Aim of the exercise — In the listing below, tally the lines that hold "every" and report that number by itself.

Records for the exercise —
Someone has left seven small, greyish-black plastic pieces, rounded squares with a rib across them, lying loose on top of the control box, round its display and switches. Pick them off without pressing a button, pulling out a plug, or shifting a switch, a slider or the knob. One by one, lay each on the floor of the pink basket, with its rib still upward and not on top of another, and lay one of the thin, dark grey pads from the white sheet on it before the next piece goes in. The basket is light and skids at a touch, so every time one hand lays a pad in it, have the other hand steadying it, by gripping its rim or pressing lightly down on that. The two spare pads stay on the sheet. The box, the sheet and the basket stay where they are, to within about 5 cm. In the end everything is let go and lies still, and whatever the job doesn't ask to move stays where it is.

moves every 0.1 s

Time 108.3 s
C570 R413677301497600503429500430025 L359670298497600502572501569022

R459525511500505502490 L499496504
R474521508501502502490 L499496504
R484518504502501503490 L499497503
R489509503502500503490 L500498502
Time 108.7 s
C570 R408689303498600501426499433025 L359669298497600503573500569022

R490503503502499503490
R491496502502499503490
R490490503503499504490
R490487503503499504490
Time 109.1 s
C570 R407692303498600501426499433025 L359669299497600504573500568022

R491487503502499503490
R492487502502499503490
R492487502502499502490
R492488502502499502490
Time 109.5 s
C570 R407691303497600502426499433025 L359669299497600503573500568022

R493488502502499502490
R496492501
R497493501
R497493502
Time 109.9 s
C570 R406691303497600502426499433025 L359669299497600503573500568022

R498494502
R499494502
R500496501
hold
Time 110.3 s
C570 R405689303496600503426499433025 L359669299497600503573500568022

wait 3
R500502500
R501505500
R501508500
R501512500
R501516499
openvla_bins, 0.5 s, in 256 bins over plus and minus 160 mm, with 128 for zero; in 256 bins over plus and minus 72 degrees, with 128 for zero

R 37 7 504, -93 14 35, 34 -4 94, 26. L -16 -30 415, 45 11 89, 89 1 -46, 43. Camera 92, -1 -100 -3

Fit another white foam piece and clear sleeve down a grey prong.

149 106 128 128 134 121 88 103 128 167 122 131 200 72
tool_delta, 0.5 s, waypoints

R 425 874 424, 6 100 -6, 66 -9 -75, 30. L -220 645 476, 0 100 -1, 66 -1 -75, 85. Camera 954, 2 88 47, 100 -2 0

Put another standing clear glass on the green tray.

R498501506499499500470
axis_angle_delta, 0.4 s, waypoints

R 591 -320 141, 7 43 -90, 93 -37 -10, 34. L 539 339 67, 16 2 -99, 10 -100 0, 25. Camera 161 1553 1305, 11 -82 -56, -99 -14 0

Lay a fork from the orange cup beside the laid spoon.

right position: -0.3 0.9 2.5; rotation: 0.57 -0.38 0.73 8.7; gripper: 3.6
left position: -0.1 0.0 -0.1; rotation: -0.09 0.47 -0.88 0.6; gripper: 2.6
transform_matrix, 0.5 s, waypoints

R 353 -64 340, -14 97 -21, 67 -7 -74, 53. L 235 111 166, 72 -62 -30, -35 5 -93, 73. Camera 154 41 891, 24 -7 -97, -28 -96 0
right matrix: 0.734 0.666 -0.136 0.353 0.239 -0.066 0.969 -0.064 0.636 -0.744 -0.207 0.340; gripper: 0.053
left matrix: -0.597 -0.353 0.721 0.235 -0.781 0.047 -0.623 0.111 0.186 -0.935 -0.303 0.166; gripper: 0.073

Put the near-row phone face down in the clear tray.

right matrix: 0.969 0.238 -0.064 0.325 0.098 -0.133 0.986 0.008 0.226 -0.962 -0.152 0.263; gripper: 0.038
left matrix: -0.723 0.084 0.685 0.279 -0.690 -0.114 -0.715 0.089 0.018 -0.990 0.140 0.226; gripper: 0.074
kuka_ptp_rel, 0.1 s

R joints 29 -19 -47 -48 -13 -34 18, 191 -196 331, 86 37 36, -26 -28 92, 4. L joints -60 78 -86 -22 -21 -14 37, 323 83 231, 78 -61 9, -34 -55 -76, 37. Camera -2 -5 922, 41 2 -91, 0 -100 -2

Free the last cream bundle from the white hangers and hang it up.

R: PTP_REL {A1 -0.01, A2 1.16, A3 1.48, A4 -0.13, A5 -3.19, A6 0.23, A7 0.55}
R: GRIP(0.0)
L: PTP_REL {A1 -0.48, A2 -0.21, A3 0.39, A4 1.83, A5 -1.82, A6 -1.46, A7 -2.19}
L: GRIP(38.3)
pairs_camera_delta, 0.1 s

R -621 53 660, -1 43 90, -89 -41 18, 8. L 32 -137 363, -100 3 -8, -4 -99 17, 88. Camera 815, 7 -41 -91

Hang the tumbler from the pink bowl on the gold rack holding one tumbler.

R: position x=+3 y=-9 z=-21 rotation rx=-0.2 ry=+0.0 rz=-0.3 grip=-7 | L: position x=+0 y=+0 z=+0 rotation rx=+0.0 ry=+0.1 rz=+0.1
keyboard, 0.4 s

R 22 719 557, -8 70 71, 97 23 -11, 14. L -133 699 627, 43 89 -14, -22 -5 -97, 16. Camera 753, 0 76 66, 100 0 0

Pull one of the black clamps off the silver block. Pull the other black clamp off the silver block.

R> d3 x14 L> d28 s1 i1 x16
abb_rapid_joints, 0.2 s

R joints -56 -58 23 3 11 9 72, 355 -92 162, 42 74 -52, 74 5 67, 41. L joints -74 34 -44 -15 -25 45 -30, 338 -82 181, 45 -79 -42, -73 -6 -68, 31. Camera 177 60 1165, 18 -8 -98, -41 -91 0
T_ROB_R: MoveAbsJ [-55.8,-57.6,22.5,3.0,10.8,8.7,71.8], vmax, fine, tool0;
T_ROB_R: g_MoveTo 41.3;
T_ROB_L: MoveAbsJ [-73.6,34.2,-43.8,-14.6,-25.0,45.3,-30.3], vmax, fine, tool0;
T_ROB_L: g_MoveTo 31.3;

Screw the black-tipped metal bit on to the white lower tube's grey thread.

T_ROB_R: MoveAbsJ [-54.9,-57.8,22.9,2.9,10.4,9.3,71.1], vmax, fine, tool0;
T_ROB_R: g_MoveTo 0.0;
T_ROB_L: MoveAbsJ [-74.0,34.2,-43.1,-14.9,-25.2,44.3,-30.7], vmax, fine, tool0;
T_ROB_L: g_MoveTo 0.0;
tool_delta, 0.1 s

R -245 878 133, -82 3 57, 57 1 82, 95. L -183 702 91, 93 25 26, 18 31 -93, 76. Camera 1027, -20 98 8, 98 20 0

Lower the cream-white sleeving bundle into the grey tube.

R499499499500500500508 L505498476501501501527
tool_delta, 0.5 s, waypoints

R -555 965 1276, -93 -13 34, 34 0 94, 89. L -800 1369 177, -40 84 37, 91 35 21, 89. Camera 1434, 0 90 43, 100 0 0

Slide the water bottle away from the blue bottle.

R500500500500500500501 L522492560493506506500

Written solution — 2